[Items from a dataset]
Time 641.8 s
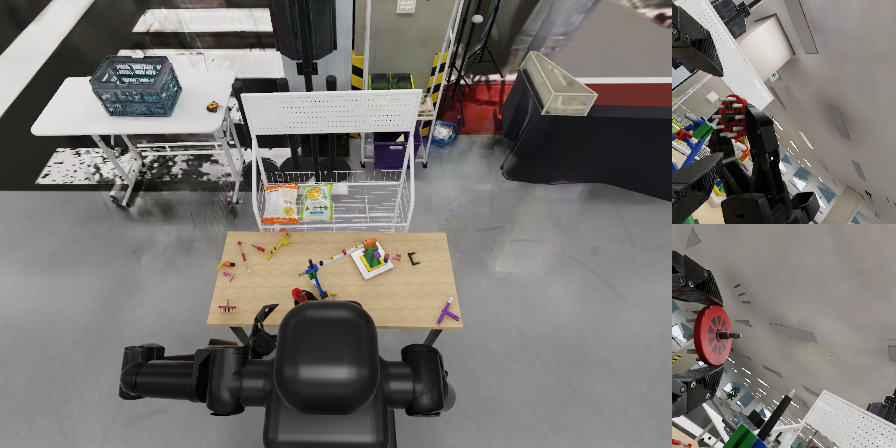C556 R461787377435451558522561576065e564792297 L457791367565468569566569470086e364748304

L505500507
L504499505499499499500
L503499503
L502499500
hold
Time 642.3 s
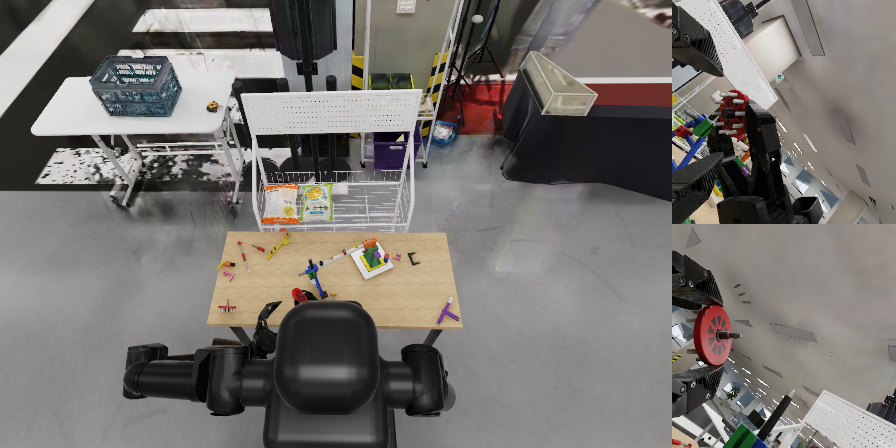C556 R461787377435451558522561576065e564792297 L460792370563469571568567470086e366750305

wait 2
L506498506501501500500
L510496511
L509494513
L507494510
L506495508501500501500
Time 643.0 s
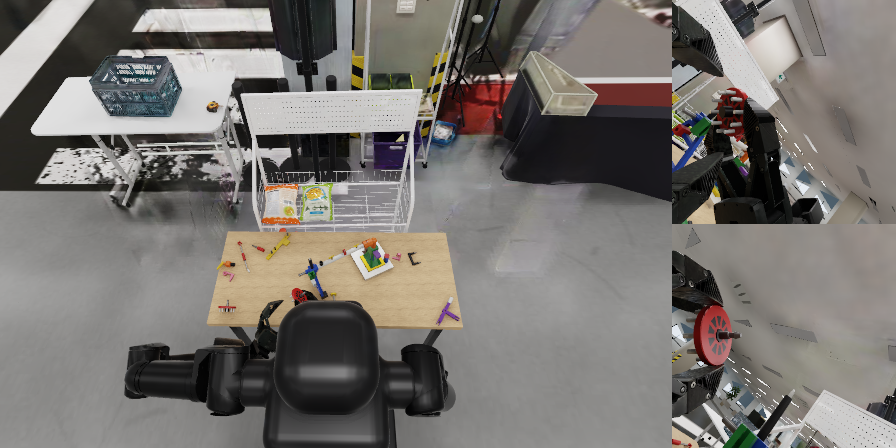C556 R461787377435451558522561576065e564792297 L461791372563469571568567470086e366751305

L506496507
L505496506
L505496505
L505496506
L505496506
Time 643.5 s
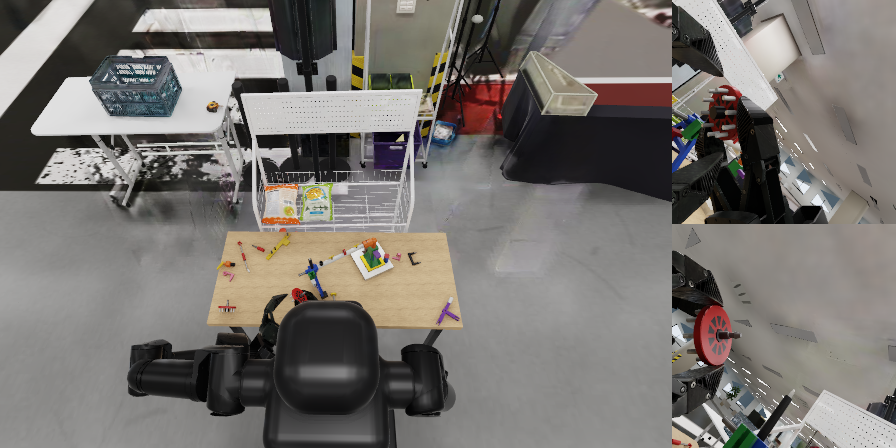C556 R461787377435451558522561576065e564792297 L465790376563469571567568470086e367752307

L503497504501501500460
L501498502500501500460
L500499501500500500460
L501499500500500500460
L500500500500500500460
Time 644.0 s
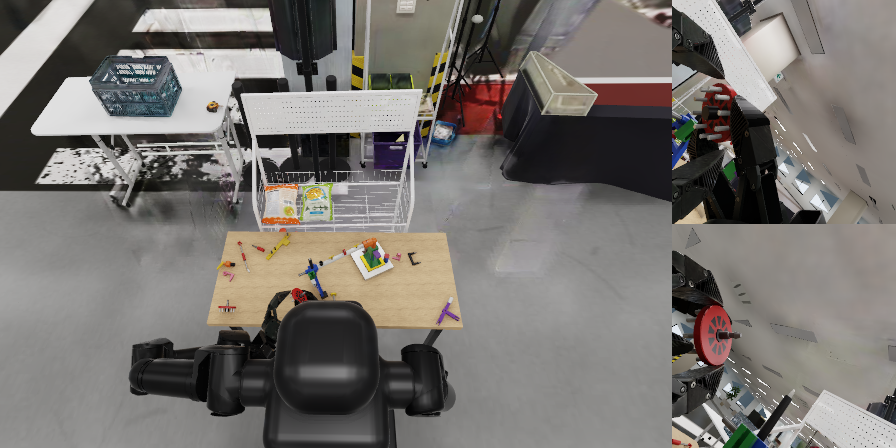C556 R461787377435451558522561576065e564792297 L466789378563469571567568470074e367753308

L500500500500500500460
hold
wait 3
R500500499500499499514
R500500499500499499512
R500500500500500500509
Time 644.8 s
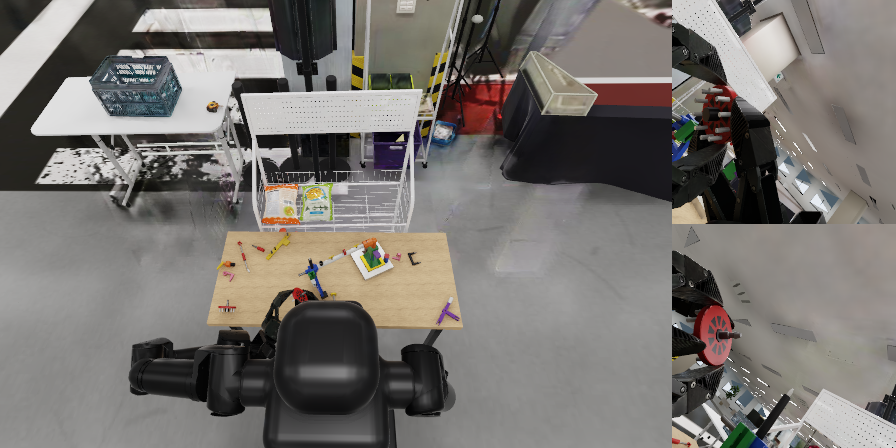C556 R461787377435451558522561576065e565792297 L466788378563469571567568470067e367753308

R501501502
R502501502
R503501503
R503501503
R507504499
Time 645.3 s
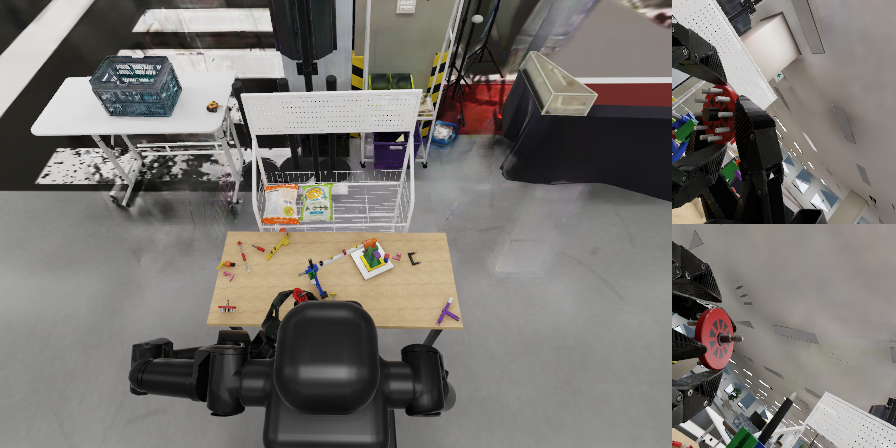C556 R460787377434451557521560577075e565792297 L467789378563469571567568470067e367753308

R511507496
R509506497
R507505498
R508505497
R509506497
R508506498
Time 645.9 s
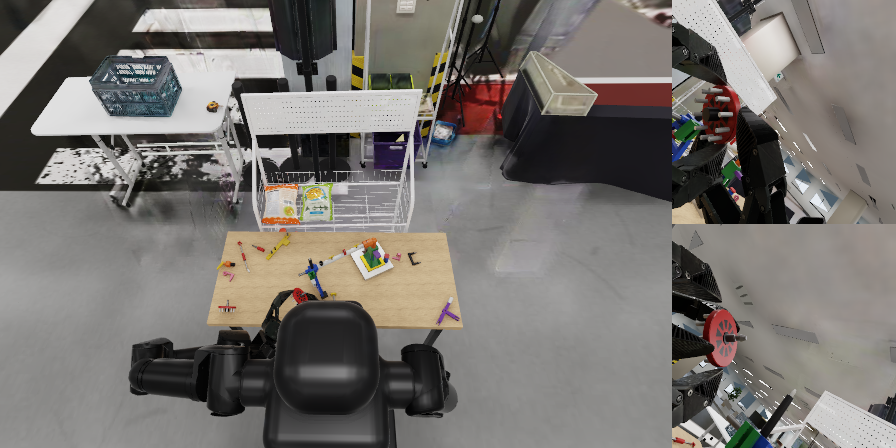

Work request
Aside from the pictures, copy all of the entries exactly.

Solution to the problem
Time 641.8 s
C556 R461787377435451558522561576065e564792297 L457791367565468569566569470086e364748304

L505500507
L504499505499499499500
L503499503
L502499500
hold
Time 642.3 s
C556 R461787377435451558522561576065e564792297 L460792370563469571568567470086e366750305

wait 2
L506498506501501500500
L510496511
L509494513
L507494510
L506495508501500501500
Time 643.0 s
C556 R461787377435451558522561576065e564792297 L461791372563469571568567470086e366751305

L506496507
L505496506
L505496505
L505496506
L505496506
Time 643.5 s
C556 R461787377435451558522561576065e564792297 L465790376563469571567568470086e367752307

L503497504501501500460
L501498502500501500460
L500499501500500500460
L501499500500500500460
L500500500500500500460
Time 644.0 s
C556 R461787377435451558522561576065e564792297 L466789378563469571567568470074e367753308

L500500500500500500460
hold
wait 3
R500500499500499499514
R500500499500499499512
R500500500500500500509
Time 644.8 s
C556 R461787377435451558522561576065e565792297 L466788378563469571567568470067e367753308

R501501502
R502501502
R503501503
R503501503
R507504499
Time 645.3 s
C556 R460787377434451557521560577075e565792297 L467789378563469571567568470067e367753308

R511507496
R509506497
R507505498
R508505497
R509506497
R508506498
Time 645.9 s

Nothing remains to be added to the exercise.